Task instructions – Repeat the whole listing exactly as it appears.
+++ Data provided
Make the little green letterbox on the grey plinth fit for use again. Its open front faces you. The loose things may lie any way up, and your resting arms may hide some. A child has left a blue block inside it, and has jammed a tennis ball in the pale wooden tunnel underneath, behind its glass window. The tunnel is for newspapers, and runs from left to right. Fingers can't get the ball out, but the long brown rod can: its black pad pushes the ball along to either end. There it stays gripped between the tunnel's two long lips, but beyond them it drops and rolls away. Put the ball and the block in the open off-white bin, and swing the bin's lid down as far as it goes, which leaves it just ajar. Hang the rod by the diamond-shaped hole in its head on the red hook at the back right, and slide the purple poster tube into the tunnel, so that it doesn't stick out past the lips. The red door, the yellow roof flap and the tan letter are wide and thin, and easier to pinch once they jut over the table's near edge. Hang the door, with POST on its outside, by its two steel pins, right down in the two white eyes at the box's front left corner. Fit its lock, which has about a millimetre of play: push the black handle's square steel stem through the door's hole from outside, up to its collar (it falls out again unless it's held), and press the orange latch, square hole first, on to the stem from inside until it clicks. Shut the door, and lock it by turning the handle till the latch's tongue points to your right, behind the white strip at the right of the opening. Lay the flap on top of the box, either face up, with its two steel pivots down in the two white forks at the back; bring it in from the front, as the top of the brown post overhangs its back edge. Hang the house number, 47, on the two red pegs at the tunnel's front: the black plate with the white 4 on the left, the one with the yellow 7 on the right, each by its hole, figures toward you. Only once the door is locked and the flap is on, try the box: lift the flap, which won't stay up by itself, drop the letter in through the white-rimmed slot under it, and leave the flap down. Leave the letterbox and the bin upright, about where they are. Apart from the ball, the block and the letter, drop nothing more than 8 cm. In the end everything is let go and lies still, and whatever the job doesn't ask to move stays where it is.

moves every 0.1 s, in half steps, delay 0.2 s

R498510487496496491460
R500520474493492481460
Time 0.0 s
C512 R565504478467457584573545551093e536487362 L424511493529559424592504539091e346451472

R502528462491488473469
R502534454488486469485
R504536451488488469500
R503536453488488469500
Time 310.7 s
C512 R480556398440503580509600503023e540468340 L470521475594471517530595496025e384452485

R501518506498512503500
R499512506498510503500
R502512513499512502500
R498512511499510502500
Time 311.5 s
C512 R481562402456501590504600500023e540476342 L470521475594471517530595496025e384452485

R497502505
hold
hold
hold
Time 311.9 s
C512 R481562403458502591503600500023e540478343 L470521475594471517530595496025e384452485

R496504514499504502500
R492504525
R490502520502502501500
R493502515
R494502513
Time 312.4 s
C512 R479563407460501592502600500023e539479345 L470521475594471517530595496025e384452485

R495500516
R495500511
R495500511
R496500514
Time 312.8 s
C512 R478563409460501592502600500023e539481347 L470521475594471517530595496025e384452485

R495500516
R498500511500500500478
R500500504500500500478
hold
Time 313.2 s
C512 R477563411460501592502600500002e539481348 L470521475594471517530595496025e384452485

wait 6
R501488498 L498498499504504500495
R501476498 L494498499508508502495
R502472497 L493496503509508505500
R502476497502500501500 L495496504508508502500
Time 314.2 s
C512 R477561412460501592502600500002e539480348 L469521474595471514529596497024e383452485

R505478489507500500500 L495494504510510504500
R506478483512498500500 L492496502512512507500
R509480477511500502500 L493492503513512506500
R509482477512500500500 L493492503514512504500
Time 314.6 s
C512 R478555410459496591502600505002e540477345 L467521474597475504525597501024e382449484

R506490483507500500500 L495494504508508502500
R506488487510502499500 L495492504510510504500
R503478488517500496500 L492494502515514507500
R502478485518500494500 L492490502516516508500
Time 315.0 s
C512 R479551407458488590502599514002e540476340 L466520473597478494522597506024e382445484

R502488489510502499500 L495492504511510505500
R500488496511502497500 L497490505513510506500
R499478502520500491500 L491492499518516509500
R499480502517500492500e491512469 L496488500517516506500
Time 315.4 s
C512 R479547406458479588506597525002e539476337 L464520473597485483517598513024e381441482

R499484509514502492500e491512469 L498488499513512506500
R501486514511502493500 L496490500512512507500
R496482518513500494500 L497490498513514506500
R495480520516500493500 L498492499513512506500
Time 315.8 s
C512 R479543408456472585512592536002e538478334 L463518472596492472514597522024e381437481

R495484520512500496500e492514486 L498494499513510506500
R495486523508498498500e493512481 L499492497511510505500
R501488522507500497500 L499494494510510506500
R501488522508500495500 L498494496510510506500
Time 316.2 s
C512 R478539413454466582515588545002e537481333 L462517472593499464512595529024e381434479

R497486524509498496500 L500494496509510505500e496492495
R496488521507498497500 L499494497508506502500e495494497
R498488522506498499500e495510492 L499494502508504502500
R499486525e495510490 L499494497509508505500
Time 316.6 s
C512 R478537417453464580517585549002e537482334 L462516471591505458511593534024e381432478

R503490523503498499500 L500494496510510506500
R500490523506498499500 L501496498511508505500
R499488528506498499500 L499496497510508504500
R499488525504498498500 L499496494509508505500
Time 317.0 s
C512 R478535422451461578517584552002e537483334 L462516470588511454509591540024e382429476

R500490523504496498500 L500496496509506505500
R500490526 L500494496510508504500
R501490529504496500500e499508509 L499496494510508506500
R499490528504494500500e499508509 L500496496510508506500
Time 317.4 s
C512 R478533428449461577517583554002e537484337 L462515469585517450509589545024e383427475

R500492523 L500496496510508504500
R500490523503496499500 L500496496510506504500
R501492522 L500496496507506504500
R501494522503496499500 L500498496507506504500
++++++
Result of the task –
Make the little green letterbox on the grey plinth fit for use again. Its open front faces you. The loose things may lie any way up, and your resting arms may hide some. A child has left a blue block inside it, and has jammed a tennis ball in the pale wooden tunnel underneath, behind its glass window. The tunnel is for newspapers, and runs from left to right. Fingers can't get the ball out, but the long brown rod can: its black pad pushes the ball along to either end. There it stays gripped between the tunnel's two long lips, but beyond them it drops and rolls away. Put the ball and the block in the open off-white bin, and swing the bin's lid down as far as it goes, which leaves it just ajar. Hang the rod by the diamond-shaped hole in its head on the red hook at the back right, and slide the purple poster tube into the tunnel, so that it doesn't stick out past the lips. The red door, the yellow roof flap and the tan letter are wide and thin, and easier to pinch once they jut over the table's near edge. Hang the door, with POST on its outside, by its two steel pins, right down in the two white eyes at the box's front left corner. Fit its lock, which has about a millimetre of play: push the black handle's square steel stem through the door's hole from outside, up to its collar (it falls out again unless it's held), and press the orange latch, square hole first, on to the stem from inside until it clicks. Shut the door, and lock it by turning the handle till the latch's tongue points to your right, behind the white strip at the right of the opening. Lay the flap on top of the box, either face up, with its two steel pivots down in the two white forks at the back; bring it in from the front, as the top of the brown post overhangs its back edge. Hang the house number, 47, on the two red pegs at the tunnel's front: the black plate with the white 4 on the left, the one with the yellow 7 on the right, each by its hole, figures toward you. Only once the door is locked and the flap is on, try the box: lift the flap, which won't stay up by itself, drop the letter in through the white-rimmed slot under it, and leave the flap down. Leave the letterbox and the bin upright, about where they are. Apart from the ball, the block and the letter, drop nothing more than 8 cm. In the end everything is let go and lies still, and whatever the job doesn't ask to move stays where it is.

moves every 0.1 s, in half steps, delay 0.2 s

R498510487496496491460
R500520474493492481460
Time 0.0 s
C512 R565504478467457584573545551093e536487362 L424511493529559424592504539091e346451472

R502528462491488473469
R502534454488486469485
R504536451488488469500
R503536453488488469500
Time 310.7 s
C512 R480556398440503580509600503023e540468340 L470521475594471517530595496025e384452485

R501518506498512503500
R499512506498510503500
R502512513499512502500
R498512511499510502500
Time 311.5 s
C512 R481562402456501590504600500023e540476342 L470521475594471517530595496025e384452485

R497502505
hold
hold
hold
Time 311.9 s
C512 R481562403458502591503600500023e540478343 L470521475594471517530595496025e384452485

R496504514499504502500
R492504525
R490502520502502501500
R493502515
R494502513
Time 312.4 s
C512 R479563407460501592502600500023e539479345 L470521475594471517530595496025e384452485

R495500516
R495500511
R495500511
R496500514
Time 312.8 s
C512 R478563409460501592502600500023e539481347 L470521475594471517530595496025e384452485

R495500516
R498500511500500500478
R500500504500500500478
hold
Time 313.2 s
C512 R477563411460501592502600500002e539481348 L470521475594471517530595496025e384452485

wait 6
R501488498 L498498499504504500495
R501476498 L494498499508508502495
R502472497 L493496503509508505500
R502476497502500501500 L495496504508508502500
Time 314.2 s
C512 R477561412460501592502600500002e539480348 L469521474595471514529596497024e383452485

R505478489507500500500 L495494504510510504500
R506478483512498500500 L492496502512512507500
R509480477511500502500 L493492503513512506500
R509482477512500500500 L493492503514512504500
Time 314.6 s
C512 R478555410459496591502600505002e540477345 L467521474597475504525597501024e382449484

R506490483507500500500 L495494504508508502500
R506488487510502499500 L495492504510510504500
R503478488517500496500 L492494502515514507500
R502478485518500494500 L492490502516516508500
Time 315.0 s
C512 R479551407458488590502599514002e540476340 L466520473597478494522597506024e382445484

R502488489510502499500 L495492504511510505500
R500488496511502497500 L497490505513510506500
R499478502520500491500 L491492499518516509500
R499480502517500492500e491512469 L496488500517516506500
Time 315.4 s
C512 R479547406458479588506597525002e539476337 L464520473597485483517598513024e381441482

R499484509514502492500e491512469 L498488499513512506500
R501486514511502493500 L496490500512512507500
R496482518513500494500 L497490498513514506500
R495480520516500493500 L498492499513512506500
Time 315.8 s
C512 R479543408456472585512592536002e538478334 L463518472596492472514597522024e381437481

R495484520512500496500e492514486 L498494499513510506500
R495486523508498498500e493512481 L499492497511510505500
R501488522507500497500 L499494494510510506500
R501488522508500495500 L498494496510510506500
Time 316.2 s
C512 R478539413454466582515588545002e537481333 L462517472593499464512595529024e381434479

R497486524509498496500 L500494496509510505500e496492495
R496488521507498497500 L499494497508506502500e495494497
R498488522506498499500e495510492 L499494502508504502500
R499486525e495510490 L499494497509508505500
Time 316.6 s
C512 R478537417453464580517585549002e537482334 L462516471591505458511593534024e381432478

R503490523503498499500 L500494496510510506500
R500490523506498499500 L501496498511508505500
R499488528506498499500 L499496497510508504500
R499488525504498498500 L499496494509508505500
Time 317.0 s
C512 R478535422451461578517584552002e537483334 L462516470588511454509591540024e382429476

R500490523504496498500 L500496496509506505500
R500490526 L500494496510508504500
R501490529504496500500e499508509 L499496494510508506500
R499490528504494500500e499508509 L500496496510508506500
Time 317.4 s
C512 R478533428449461577517583554002e537484337 L462515469585517450509589545024e383427475

R500492523 L500496496510508504500
R500490523503496499500 L500496496510506504500
R501492522 L500496496507506504500
R501494522503496499500 L500498496507506504500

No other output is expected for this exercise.